There is an unequal distribution of large scientific collections, with most of the major holdings being held in the Northern Hemisphere. Many of these collections in museums of the Global North were built from mega-diverse countries in the Global South through an integrated legacy of scientific exploration and colonialism. In some cases, the ecosystems of the past have been so altered that museum holdings are their only record2. Digitizing collections is one way in which their unequal distribution can potentially be mitigated, by making samples collected in biodiverse countries accessible to researchers and policymakers from those countries3. This access, therefore, can help to develop in-country taxonomic and systematic research programmes, a key component in quantifying global biodiversity loss4.

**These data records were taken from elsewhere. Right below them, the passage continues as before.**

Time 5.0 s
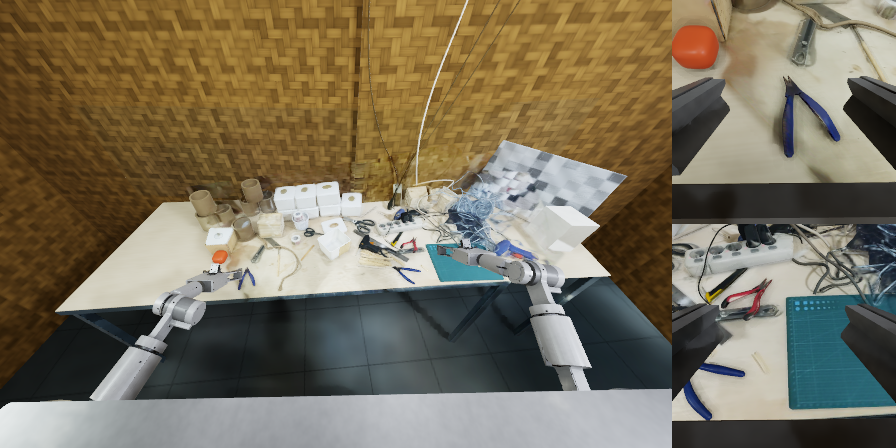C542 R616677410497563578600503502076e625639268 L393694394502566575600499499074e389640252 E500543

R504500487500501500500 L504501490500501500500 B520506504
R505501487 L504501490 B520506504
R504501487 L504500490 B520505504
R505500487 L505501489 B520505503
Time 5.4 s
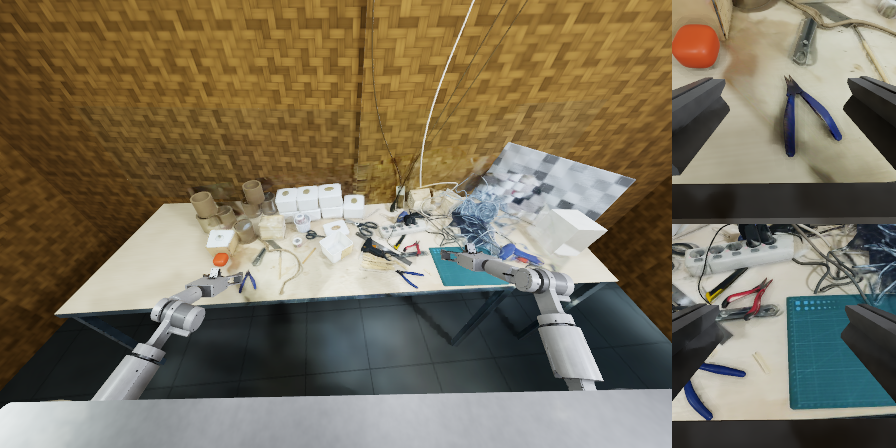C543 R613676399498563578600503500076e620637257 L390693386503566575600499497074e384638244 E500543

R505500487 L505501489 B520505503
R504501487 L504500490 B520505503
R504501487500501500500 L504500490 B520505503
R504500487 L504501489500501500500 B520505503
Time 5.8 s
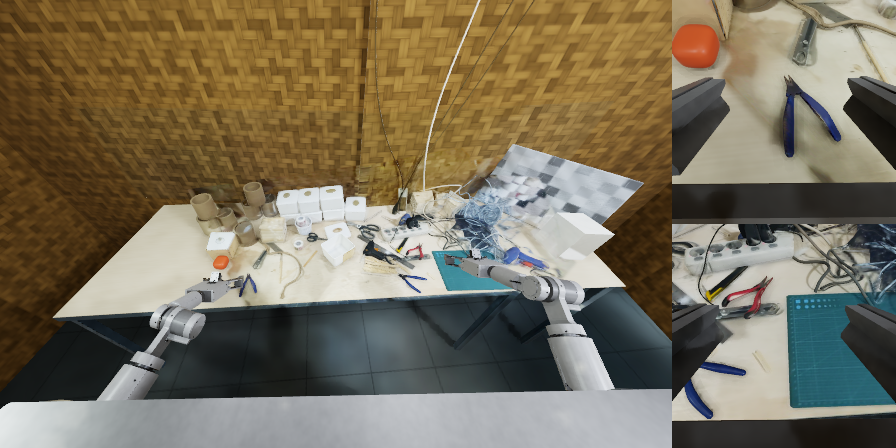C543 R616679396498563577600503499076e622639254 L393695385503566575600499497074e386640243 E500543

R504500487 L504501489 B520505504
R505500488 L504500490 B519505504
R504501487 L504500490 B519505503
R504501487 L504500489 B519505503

Digitization of collections may also improve researcher diversity through an additional avenue. Bringing multiple collections together through bioinformatic portals such the Global Biodiversity Information Facility (GBIF; www.gbif.org) allows researchers from across the globe to simultaneously access many collections and synthesize large-scale, cross-taxa, biogeographic patterns, without requiring funding to support physical visits. For example, of the approximate 2.6 million visits to GBIF from 1 January 2016 to 1 October 2017, four of the top ten countries with the greatest visitorship came from mega-diverse countries in the Global South (India, Brazil, Mexico and Colombia). Digitizing collections provides access to global biodiversity data regardless of means, physical location, or ability status, and visitorship to global portals indicates that those portals are reaching a global audience.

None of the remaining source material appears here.